Chiffon (/fr/; /ʃɪˈfɒn/, shif-ON), from the French word chiffe which means "cloth or rag"; is a lightweight, balanced plain-woven sheer fabric, or gauze, like gossamer, woven of alternate S- and Z-twist crepe (high-twist) yarns. Crepe yarn tends to have a tighter twist than standard yarns. The twist in the crepe yarns puckers the fabric slightly in both directions after weaving, giving it some stretch and a slightly rough feel.

== Characteristics ==
Chiffon is a lightweight fabric which is associated with elegance and luxury; it drapes well and has a shimmery and sheer appearance. Under a magnifying glass, chiffon resembles a fine net or mesh, which gives it some transparency.

Chiffon can be produced out of natural or synthetic fibres. Silk chiffon was very expensive, and it is with the development of synthetic chiffon, such as nylon chiffon, polyester chiffon, and rayon chiffon, that chiffon became more accessible and more popular for common usage.

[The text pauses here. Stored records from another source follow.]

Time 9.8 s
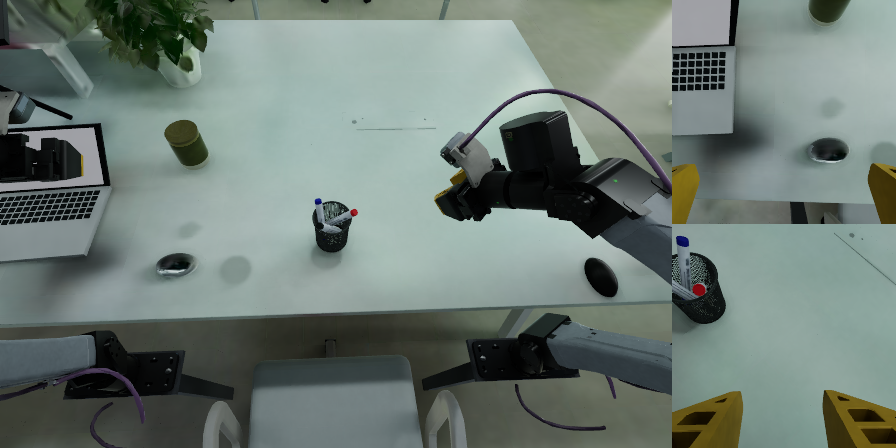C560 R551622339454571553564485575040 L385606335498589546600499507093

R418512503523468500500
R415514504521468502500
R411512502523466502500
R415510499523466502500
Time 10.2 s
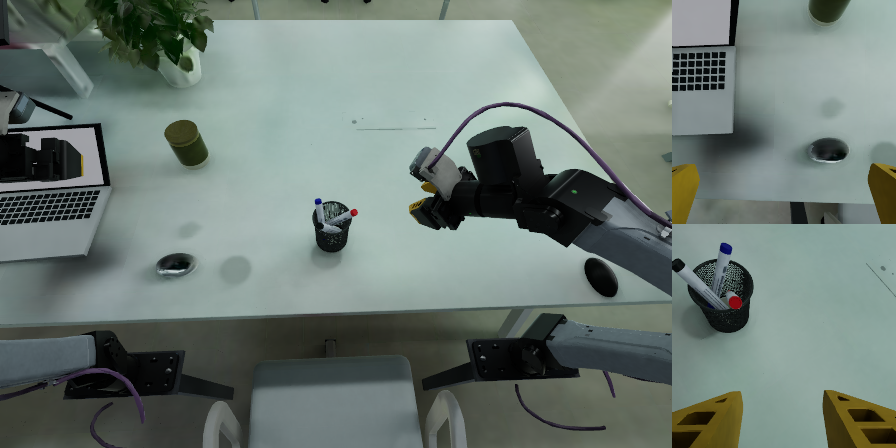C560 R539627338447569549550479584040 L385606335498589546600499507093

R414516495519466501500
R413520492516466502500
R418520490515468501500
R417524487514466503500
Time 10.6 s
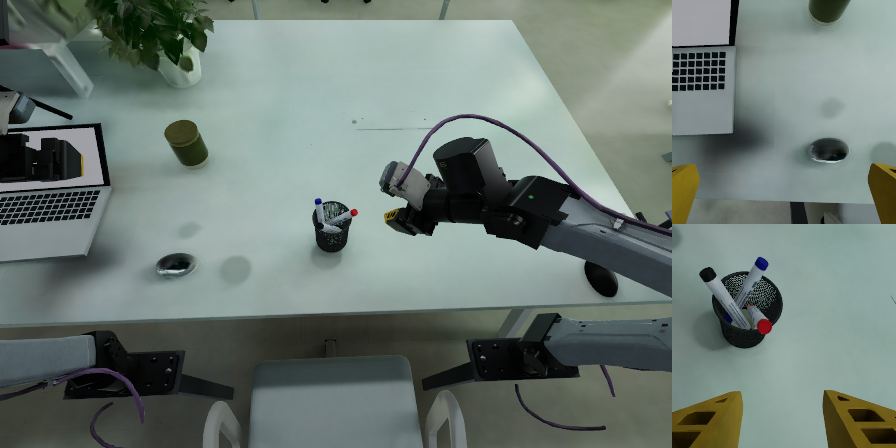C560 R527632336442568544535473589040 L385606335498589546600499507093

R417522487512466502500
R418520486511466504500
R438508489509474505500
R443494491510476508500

Since chiffon is a light-weight fabric which frays easily, bound or French seams must be used to stop the fabric from fraying.

=== Natural fibres ===
Early chiffon was made purely from silk and was very expensive; when used in fashion, it was associated with high status. Silk chiffon displays colours beautifully since silk fibres absorb dyes well. Chiffon also drapes well, adding structure to the clothing item it is formed into. Silk chiffon needs to be dry cleaned.

In China, silk chiffon made of raw silk was known as xiāo (绡), which was also the name of raw silk.

Chiffon could also be made out of cotton.

=== Synthetic fibres ===
In 1938, a nylon chiffon was invented; this was followed by the creation of polyester chiffon in 1958, which became immensely popular due to its resilience and low cost.

Chiffon can also be produced out of rayon.

== Usage ==
In modern Western fashion, chiffon is most commonly used in evening wear, especially as an overlay, for giving an elegant and floating appearance to the gown. It is also a popular fabric used in blouses, ribbons, scarves and lingerie.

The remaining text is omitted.